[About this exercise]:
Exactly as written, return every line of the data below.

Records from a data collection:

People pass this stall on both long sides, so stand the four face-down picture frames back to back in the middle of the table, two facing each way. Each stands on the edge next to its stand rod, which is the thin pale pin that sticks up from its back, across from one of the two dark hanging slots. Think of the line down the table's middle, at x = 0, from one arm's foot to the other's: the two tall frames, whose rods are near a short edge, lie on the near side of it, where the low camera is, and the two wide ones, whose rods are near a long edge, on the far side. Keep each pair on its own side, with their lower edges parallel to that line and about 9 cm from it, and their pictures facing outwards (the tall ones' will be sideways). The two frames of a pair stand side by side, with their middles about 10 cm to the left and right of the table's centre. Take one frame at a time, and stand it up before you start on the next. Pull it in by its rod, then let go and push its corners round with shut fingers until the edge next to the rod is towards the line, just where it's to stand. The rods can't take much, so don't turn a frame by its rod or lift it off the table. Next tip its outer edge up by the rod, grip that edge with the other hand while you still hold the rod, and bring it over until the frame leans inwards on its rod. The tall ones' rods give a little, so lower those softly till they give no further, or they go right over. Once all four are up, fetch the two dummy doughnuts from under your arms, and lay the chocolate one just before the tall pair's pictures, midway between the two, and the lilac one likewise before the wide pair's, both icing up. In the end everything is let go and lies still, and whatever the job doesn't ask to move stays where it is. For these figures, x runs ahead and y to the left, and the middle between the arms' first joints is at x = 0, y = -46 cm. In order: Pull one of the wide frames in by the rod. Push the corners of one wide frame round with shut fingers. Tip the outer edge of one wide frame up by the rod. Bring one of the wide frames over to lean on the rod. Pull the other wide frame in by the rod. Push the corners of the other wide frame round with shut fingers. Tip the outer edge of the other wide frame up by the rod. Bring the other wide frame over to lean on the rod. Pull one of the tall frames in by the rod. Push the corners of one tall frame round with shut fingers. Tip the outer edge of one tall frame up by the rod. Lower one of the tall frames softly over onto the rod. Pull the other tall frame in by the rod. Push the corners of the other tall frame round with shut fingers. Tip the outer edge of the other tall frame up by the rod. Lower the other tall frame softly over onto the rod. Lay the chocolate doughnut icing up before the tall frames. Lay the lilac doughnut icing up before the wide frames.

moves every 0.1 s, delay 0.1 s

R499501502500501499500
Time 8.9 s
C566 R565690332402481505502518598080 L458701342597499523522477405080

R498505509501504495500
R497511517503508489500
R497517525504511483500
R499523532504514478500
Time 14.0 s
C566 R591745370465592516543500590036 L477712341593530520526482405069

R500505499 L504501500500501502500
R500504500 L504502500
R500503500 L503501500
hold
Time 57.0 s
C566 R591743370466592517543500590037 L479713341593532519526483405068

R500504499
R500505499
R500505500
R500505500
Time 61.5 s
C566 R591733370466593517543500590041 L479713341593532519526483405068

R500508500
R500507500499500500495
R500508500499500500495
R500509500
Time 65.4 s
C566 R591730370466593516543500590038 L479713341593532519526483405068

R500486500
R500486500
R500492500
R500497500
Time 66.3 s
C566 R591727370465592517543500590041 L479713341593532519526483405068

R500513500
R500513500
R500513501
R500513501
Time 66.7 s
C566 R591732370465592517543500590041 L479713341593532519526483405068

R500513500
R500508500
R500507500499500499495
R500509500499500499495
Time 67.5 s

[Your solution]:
People pass this stall on both long sides, so stand the four face-down picture frames back to back in the middle of the table, two facing each way. Each stands on the edge next to its stand rod, which is the thin pale pin that sticks up from its back, across from one of the two dark hanging slots. Think of the line down the table's middle, at x = 0, from one arm's foot to the other's: the two tall frames, whose rods are near a short edge, lie on the near side of it, where the low camera is, and the two wide ones, whose rods are near a long edge, on the far side. Keep each pair on its own side, with their lower edges parallel to that line and about 9 cm from it, and their pictures facing outwards (the tall ones' will be sideways). The two frames of a pair stand side by side, with their middles about 10 cm to the left and right of the table's centre. Take one frame at a time, and stand it up before you start on the next. Pull it in by its rod, then let go and push its corners round with shut fingers until the edge next to the rod is towards the line, just where it's to stand. The rods can't take much, so don't turn a frame by its rod or lift it off the table. Next tip its outer edge up by the rod, grip that edge with the other hand while you still hold the rod, and bring it over until the frame leans inwards on its rod. The tall ones' rods give a little, so lower those softly till they give no further, or they go right over. Once all four are up, fetch the two dummy doughnuts from under your arms, and lay the chocolate one just before the tall pair's pictures, midway between the two, and the lilac one likewise before the wide pair's, both icing up. In the end everything is let go and lies still, and whatever the job doesn't ask to move stays where it is. For these figures, x runs ahead and y to the left, and the middle between the arms' first joints is at x = 0, y = -46 cm. In order: Pull one of the wide frames in by the rod. Push the corners of one wide frame round with shut fingers. Tip the outer edge of one wide frame up by the rod. Bring one of the wide frames over to lean on the rod. Pull the other wide frame in by the rod. Push the corners of the other wide frame round with shut fingers. Tip the outer edge of the other wide frame up by the rod. Bring the other wide frame over to lean on the rod. Pull one of the tall frames in by the rod. Push the corners of one tall frame round with shut fingers. Tip the outer edge of one tall frame up by the rod. Lower one of the tall frames softly over onto the rod. Pull the other tall frame in by the rod. Push the corners of the other tall frame round with shut fingers. Tip the outer edge of the other tall frame up by the rod. Lower the other tall frame softly over onto the rod. Lay the chocolate doughnut icing up before the tall frames. Lay the lilac doughnut icing up before the wide frames.

moves every 0.1 s, delay 0.1 s

R499501502500501499500
Time 8.9 s
C566 R565690332402481505502518598080 L458701342597499523522477405080

R498505509501504495500
R497511517503508489500
R497517525504511483500
R499523532504514478500
Time 14.0 s
C566 R591745370465592516543500590036 L477712341593530520526482405069

R500505499 L504501500500501502500
R500504500 L504502500
R500503500 L503501500
hold
Time 57.0 s
C566 R591743370466592517543500590037 L479713341593532519526483405068

R500504499
R500505499
R500505500
R500505500
Time 61.5 s
C566 R591733370466593517543500590041 L479713341593532519526483405068

R500508500
R500507500499500500495
R500508500499500500495
R500509500
Time 65.4 s
C566 R591730370466593516543500590038 L479713341593532519526483405068

R500486500
R500486500
R500492500
R500497500
Time 66.3 s
C566 R591727370465592517543500590041 L479713341593532519526483405068

R500513500
R500513500
R500513501
R500513501
Time 66.7 s
C566 R591732370465592517543500590041 L479713341593532519526483405068

R500513500
R500508500
R500507500499500499495
R500509500499500499495
Time 67.5 s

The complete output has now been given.